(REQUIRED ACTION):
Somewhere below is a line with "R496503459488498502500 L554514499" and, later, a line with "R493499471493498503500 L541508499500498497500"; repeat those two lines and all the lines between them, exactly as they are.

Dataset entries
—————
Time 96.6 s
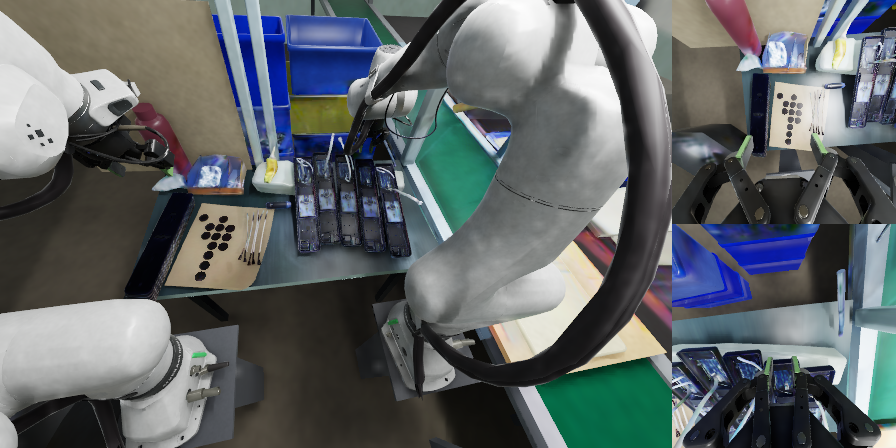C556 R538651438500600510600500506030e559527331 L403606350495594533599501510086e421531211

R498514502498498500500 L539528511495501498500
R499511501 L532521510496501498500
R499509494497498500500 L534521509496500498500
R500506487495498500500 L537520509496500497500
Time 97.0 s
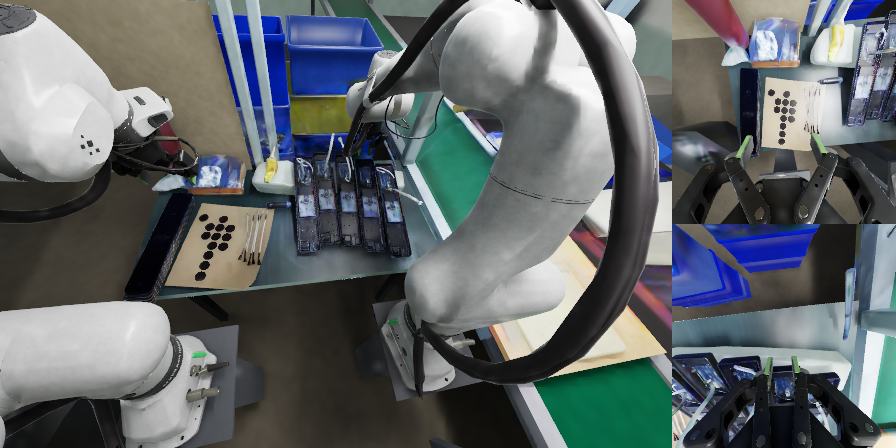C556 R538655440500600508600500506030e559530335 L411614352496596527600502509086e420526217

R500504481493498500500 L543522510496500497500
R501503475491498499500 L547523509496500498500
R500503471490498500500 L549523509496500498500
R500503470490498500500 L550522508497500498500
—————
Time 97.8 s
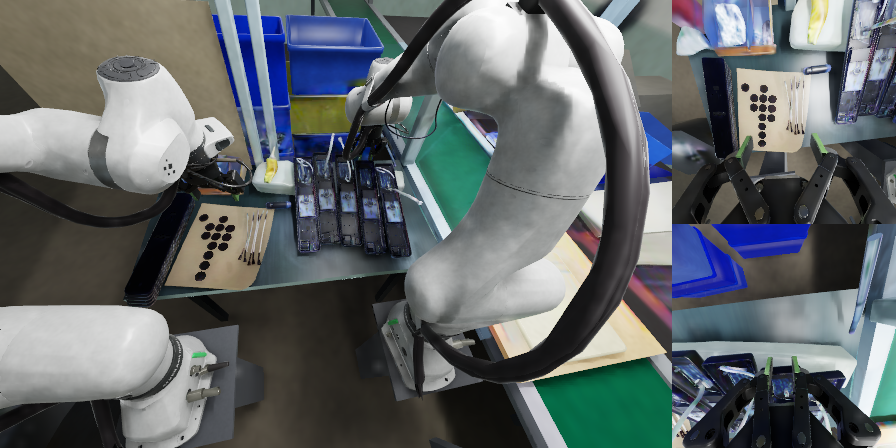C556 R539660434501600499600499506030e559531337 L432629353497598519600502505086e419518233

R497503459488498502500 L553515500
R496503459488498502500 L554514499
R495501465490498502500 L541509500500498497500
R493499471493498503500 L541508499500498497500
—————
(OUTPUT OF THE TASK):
R496503459488498502500 L554514499
R495501465490498502500 L541509500500498497500
R493499471493498503500 L541508499500498497500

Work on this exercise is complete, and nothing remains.